Wednesday, November 4, 2015

Balada Si Bungsu di Depan Tungku

dan lihatlah ketika upik melempar sapu pada buyung. ada api keemasan pecah di mata upik yang semburat menghujam wajah bapak. bapak pergi. buyung ikut. upik sendiri.

upik seorang diri tak sadar telah dijawil jeritan kelelawar yang menggelepar di tikar pandan usang yang siap menjadi panggung penghabisan nyawa. malang nian, kelelawar digoda maut. entah sejak kapan. barang kali sejak memaksakan diri terbang, sayangnya dia cuma kuasa melompat lompat, walau tak pernah lebih dari sejengkal.

mata upik terpejam, mengumpulkan dendam. dia ingin meredam dendam dengan menyuburkan mimpi indah: padang rumput hijau, sapi sapi gemuk, sumur berlimpah air, pohon pohon raksasa yang rindang tempatnya berteduh dan mengintip hujan sambil menari dengan tubuh ringkih yang basah. namun upik hanya melihat sesuatu sekarat satu hasta di depannya.

barangkali upik tak pernah menyenangkan siapapun dengan kemilau dari hitam tubuhnya meski dia punya api dan emas di tiap persendiannya. ingin dia mandikan sekujur tubuhnya dengan kidung sunyi yang khidmat sambil menguping gurauan angin tentang dimanakah letak upik di belantara dunia. upik tak ingin berdusta dengan gemulai malu malu dan santun yang terburu buru. upik tak mau selamanya membersihkan sisa sisa bumbu di piring buyung dan bapak, hanya karena dia punya payudara dibalik baju.

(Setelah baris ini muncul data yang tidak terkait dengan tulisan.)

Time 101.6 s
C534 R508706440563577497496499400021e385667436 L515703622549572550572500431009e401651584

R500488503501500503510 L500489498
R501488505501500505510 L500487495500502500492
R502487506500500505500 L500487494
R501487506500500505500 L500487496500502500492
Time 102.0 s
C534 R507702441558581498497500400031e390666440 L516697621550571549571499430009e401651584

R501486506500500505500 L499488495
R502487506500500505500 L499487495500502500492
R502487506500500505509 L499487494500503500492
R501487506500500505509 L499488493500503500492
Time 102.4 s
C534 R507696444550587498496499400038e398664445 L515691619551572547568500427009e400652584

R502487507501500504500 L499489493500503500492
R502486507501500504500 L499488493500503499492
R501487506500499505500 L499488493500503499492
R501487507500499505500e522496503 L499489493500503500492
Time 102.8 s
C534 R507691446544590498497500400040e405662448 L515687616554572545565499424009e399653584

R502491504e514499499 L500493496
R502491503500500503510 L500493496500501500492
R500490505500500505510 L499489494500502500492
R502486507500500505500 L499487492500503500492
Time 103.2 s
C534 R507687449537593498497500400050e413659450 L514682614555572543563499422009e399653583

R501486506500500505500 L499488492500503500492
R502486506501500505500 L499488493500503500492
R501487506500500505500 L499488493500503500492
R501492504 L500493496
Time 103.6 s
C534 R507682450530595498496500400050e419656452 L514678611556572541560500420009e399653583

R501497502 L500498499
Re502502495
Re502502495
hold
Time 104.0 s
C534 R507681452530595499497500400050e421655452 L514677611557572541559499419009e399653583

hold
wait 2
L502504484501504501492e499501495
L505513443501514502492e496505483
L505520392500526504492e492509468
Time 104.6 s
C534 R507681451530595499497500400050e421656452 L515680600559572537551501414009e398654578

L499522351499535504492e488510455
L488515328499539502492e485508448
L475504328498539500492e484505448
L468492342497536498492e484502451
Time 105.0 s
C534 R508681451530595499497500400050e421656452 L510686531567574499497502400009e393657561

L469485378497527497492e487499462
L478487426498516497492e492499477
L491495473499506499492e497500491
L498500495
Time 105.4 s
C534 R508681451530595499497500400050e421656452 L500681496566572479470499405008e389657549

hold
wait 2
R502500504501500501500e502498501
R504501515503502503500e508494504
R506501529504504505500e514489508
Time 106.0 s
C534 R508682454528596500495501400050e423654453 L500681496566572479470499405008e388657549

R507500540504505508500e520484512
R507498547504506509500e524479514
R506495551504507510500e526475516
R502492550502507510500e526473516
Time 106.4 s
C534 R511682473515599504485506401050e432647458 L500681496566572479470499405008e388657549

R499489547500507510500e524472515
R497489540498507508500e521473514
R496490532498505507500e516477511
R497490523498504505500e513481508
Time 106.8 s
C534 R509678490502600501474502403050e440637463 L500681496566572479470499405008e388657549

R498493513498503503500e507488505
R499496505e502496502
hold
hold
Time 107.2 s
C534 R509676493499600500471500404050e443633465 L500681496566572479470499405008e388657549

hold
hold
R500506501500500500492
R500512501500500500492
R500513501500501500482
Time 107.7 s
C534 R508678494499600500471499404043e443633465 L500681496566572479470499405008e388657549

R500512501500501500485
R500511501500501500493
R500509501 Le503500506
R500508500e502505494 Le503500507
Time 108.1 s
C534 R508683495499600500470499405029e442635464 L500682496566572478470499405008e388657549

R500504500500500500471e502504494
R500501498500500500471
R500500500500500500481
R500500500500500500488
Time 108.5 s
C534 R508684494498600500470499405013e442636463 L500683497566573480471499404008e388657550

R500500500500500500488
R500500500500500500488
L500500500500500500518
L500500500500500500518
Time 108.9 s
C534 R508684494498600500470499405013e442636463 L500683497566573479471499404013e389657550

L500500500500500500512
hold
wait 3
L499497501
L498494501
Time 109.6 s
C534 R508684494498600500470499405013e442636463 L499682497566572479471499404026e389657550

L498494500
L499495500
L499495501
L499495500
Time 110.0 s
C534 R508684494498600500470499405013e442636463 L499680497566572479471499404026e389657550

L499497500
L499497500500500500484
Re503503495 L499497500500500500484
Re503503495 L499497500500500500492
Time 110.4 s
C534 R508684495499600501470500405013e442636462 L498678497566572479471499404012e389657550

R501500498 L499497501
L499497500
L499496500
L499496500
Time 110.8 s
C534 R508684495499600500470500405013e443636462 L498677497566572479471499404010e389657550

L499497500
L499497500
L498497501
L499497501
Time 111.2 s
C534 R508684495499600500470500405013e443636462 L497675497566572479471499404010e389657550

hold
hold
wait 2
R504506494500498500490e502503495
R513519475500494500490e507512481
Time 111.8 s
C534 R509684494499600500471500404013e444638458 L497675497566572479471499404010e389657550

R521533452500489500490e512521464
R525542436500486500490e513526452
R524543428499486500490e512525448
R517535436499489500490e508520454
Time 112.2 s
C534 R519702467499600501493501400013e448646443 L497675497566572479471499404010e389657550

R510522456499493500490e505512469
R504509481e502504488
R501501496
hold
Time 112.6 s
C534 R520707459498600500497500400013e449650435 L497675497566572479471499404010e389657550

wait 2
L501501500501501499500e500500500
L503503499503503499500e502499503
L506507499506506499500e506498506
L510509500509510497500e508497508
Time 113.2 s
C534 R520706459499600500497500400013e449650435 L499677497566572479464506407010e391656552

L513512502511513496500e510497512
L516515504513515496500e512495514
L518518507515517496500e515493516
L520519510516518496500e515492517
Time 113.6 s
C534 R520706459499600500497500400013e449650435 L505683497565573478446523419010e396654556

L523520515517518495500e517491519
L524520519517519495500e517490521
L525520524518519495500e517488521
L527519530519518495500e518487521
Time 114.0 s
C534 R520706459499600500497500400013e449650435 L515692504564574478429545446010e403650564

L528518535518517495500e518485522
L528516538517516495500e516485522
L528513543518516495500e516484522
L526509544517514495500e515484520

jeritan kelelawar makin manja, mulut kecil bertaring yang merengek pada maut, entah dimanapun dia berada. upik ingin menggarami sayap kelelawar yang berlendir. luka. ia ingin merayu maut tanpa peduli maut mencampakkannya. ia ingin menentukan. ia akan mengatur. ia mau menghukum. ia punya kuasa menyudahi yang ingin dia akhiri. “biar kubantu melepaskan pedihmu.” setiap jengkal tubuhnya bersabda sambil menghalau dingin di depan tungku.

bara merah menyeringai, lalu menarikan geliat api ketika upik merunduk meniup. kelelawar menggelepar. berjingkat. mengejang tanpa perlu menjerit. dalam kedip mata upik yang kesekian, sekarat itu berlalu meninggalkan aroma abu.

malam ini upik membunuh dalam dahaga tahta dan puja yang menggelantung di pundaknya yang lebam ungu.